A Palavra de Deus na Bíblia (55): Interpretação e tradução da Bíblia 0

05/08/2016 13:52 - Atualizado em 05/08/2016 13:52

No artigo anterior, destacamos no contexto da Unidade “Sentido da Escritura inspirada” do documento “A Interpretação da Bíblia na Igreja” o tríplice nível de sentido das Sagradas Escrituras: literal, espiritual e pleno, que agora daremos continuidade.

Sobre o primeiro sentido, dito literal, a Igreja afirma-lhe a importância e precedência sobre os outros:

O sentido literal de um texto é único? Geralmente, sim, mas não se trata aqui de um princípio absoluto, e isso por duas razões.

De um lado, um autor humano pode querer se referir ao mesmo tempo a vários níveis de realidade. O caso é comum em poesia. A inspiração bíblica não desdenha esta possibilidade da psicologia e da linguagem humana; o IV Evangelho fornece numerosos exemplos disto.

De outro lado, mesmo quando uma expressão humana parece ter um único significado, a inspiração divina pode guiar a expressão de maneira a produzir uma ambivalência. Este é o caso da palavra de Caifás em Jo 11,501.

Ela exprime ao mesmo tempo um cálculo político imoral e uma revelação divina. Estes dois aspectos pertencem um e outro ao sentido literal, pois eles são, os dois, colocados em evidência pelo contexto. Se bem que ele seja extremo, este caso é significativo; ele deve advertir contra uma concepção muito estrita do sentido literal dos textos inspirados2.

Convém particularmente estar atento ao aspecto dinâmico de muitos textos. O sentido dos salmos reais, por exemplo, não deve estar limitado estritamente às circunstâncias históricas da produção deles.

Falando do rei, o salmista evocava ao mesmo tempo uma instituição verdadeira e uma visão ideal da realeza, conforme o plano de Deus, de maneira que seu texto ultrapassava a instituição real tal como ela tinha se manifestado na história.

A exegese histórico-crítica teve muitas vezes a tendência de fixar o sentido dos textos, ligando-o exclusivamente a circunstâncias históricas precisas.

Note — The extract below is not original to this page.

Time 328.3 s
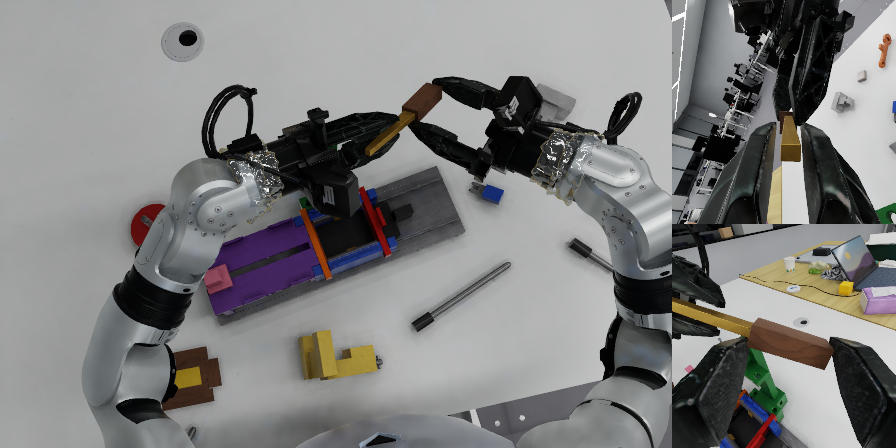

Ela deve antes de tudo procurar determinar a direção do pensamento expresso pelo texto, direção que, ao invés de convidar o exegeta a fixar o sentido, sugere-lhe, ao contrário, de perceber seu desenvolvimento mais ou menos previsível.

Uma corrente da hermenêutica moderna sublinhou a diferença de estatuto que afeta a palavra humana logo que ela é colocada por escrito. Um texto escrito tem a capacidade de ser colocado em circunstancias novas, que o iluminam de maneiras diferentes, acrescentando ao seu sentido novas determinações. Esta capacidade do texto escrito é especialmente efetiva no caso dos textos bíblicos, reconhecidos como Palavra de Deus3.

Efetivamente, o que levou a comunidade de fiéis a conservá-los foi a convicção que eles continuariam a ser portadores de luz e de vida para as gerações vindouras. O sentido literal é, desde o início, aberto a desenvolvimentos ulteriores, que se produzem graças a ‘releituras’ em contextos novos.

Neste sentido explicou-se a diferença do valor da busca do sentido literal do texto bíblico e da abordagem literalista, de matiz fundamentalista, que isola o texto na aparente tradução literalista, letra a letra, o que somado, não obtém ao leitor o sentido profundo do texto.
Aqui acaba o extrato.